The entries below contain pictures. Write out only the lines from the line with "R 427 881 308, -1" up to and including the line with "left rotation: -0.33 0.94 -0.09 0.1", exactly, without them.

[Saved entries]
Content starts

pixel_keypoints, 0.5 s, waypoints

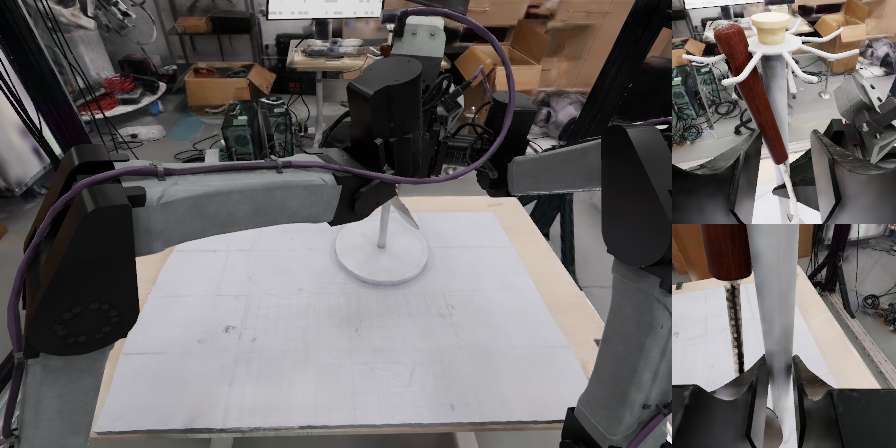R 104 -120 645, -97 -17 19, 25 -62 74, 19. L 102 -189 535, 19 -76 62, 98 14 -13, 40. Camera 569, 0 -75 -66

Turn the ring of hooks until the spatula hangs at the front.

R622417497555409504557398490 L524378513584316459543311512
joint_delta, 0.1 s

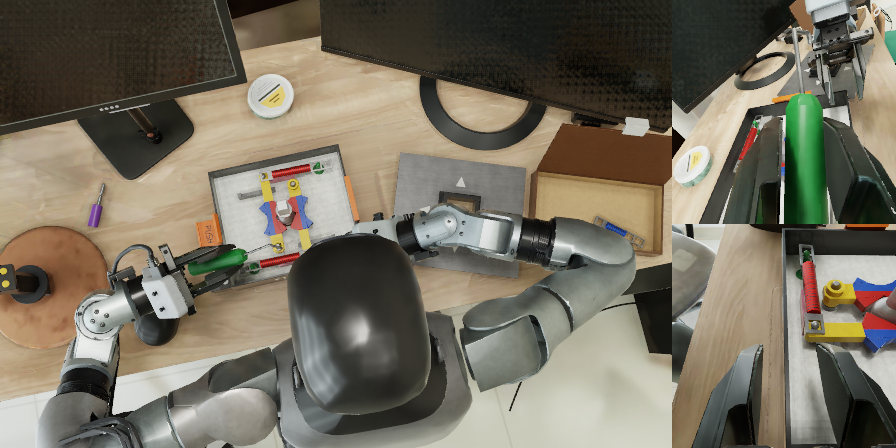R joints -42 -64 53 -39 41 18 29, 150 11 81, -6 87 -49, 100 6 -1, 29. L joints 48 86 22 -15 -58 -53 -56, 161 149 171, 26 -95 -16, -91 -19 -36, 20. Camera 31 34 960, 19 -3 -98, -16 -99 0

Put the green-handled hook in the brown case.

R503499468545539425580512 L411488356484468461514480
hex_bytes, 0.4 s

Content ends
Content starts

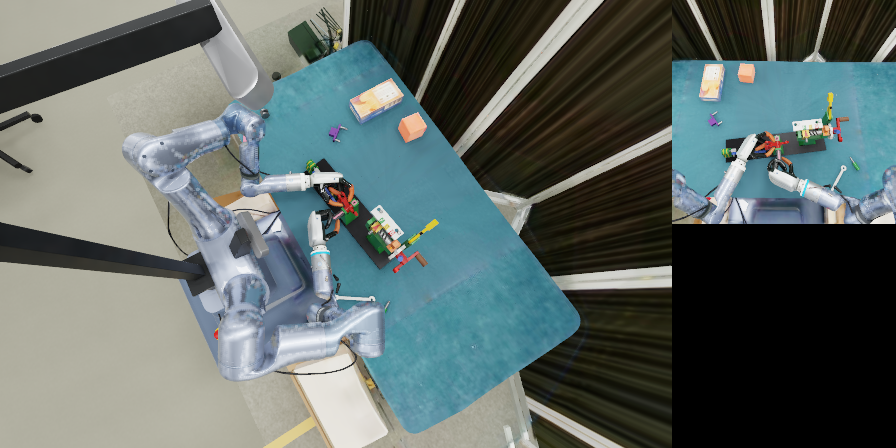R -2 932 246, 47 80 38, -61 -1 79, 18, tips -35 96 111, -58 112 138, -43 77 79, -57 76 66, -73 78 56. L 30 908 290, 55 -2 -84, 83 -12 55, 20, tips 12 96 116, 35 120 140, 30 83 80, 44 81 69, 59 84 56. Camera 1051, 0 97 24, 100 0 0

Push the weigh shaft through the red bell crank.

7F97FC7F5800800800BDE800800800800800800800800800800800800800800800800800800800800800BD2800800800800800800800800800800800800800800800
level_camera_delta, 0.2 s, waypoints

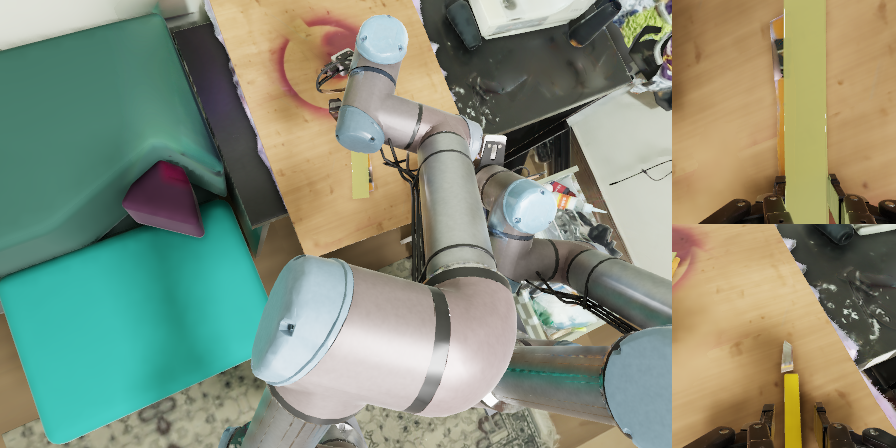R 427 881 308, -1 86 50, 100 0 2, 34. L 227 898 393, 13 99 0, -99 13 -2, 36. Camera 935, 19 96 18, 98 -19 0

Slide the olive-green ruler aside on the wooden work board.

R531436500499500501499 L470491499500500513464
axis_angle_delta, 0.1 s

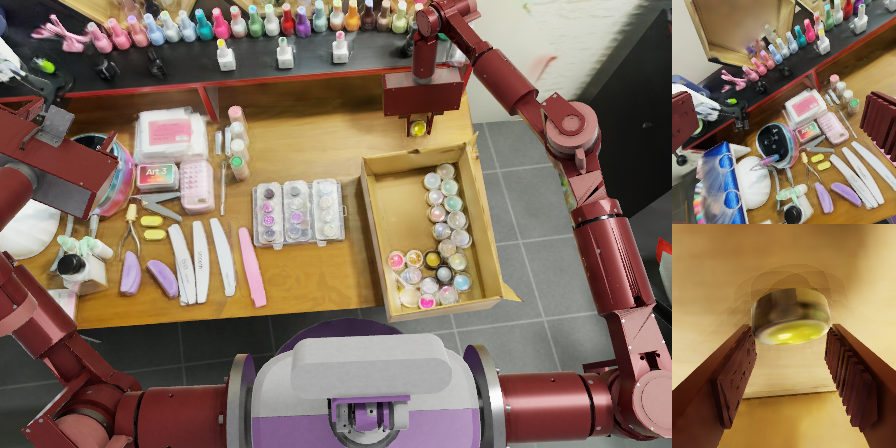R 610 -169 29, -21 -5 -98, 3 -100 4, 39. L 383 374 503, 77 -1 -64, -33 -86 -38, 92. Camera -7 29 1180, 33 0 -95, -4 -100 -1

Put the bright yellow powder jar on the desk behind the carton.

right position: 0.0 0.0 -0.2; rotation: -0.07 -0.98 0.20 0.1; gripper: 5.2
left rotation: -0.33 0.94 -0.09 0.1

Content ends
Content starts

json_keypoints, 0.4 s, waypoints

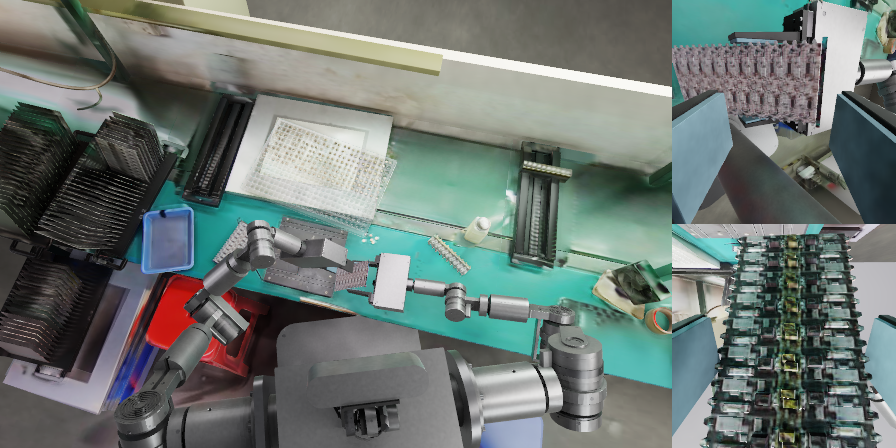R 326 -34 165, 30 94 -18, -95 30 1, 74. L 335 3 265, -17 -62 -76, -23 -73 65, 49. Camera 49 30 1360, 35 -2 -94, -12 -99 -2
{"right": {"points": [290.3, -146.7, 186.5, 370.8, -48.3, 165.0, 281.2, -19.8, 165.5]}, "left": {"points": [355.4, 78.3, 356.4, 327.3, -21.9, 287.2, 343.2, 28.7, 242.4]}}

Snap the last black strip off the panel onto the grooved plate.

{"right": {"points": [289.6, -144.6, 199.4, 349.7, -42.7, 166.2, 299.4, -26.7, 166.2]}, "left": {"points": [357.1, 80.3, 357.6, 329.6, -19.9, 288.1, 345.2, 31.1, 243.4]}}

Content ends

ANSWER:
R 427 881 308, -1 86 50, 100 0 2, 34. L 227 898 393, 13 99 0, -99 13 -2, 36. Camera 935, 19 96 18, 98 -19 0

Slide the olive-green ruler aside on the wooden work board.

R531436500499500501499 L470491499500500513464
axis_angle_delta, 0.1 s

R 610 -169 29, -21 -5 -98, 3 -100 4, 39. L 383 374 503, 77 -1 -64, -33 -86 -38, 92. Camera -7 29 1180, 33 0 -95, -4 -100 -1

Put the bright yellow powder jar on the desk behind the carton.

right position: 0.0 0.0 -0.2; rotation: -0.07 -0.98 0.20 0.1; gripper: 5.2
left rotation: -0.33 0.94 -0.09 0.1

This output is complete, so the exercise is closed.